AUGUSTA, Ga. (WJBF) – The Parade of Quartets has been a part of the WJBF family for 71 years and is the longest running gospel TV program in the country. It airs each Sunday on WJBF NewsChannel 6.
Rev. Karlton Howard, Executive Producer and Host of The Parade of Quartets, tells us, “The program was actually on the radio, WGAC radio and when television came about and when he started WJBF, he brought the quartets over with him. When we had the conversation with Mr. J.B. Fuqua, he made it known that the ‘Parade of Quartets’ came on when television came on in November of 1953. And his vision was just to have the community involved and have quartets available. And from his testimony we learned that it was something that he wanted to do, to make sure that the community was being heard and had visibility.”
“Mr. Steve Manderson…he started the program back with Mr. Fuqua and it ran for years with them doing that and quartets coming in and out of the studio and after Mr. Manderson left, my father took over somewhere in the early 60s, and we’ve been doing it ever since.”
“1982 was when I started, in August. It was some rare circumstances where I got a phone call at 11 o’clock on Saturday night and my daddy told me I would be on television the next morning.”
“Well folks would say, listen ‘we had to sit down and watch the Parade of Quartets while we were getting ready for church and while Momma was cooking’ or whatever. We still hear those stories. It has impacted the lives of so many people, their spiritual lives.”

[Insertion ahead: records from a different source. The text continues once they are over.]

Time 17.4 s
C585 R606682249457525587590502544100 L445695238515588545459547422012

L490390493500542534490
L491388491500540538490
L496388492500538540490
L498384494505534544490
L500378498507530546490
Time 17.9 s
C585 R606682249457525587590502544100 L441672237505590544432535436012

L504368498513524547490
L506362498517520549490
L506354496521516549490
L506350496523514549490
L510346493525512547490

“Chicago, New York and all those major places, L.A. they don’t have nothing like this. We tell everybody about the Parade of Quartets,” said music legend James Brown when he appeared on the show.
“The Godfather. One Sunday we had already planned the program out and knew what was gonna happen, but all of a sudden a bus pulled up in the parking lot, unannounced, uninvited and he walks in and says that he wants to sing.”
“People will say ‘the songs that you sing, you bless our hearts’. I mean people in the hospital, people in nursing homes and you know that this program reaches,” said Flo Carter, of Today in Dixie and Parade of Quartets.
“Soul Train was on for 35 years. American Bandstand was on for 37 years, that’s 72 years. We’ve been on, this is our 71st year. It means that we’re doing something right and it has impacted the lives of so many people, their spiritual lives as a matter of fact because they hold on to what they heard back then and they’re still in the faith community. So that means a lot to us to know that we’ve impacted the community like that.”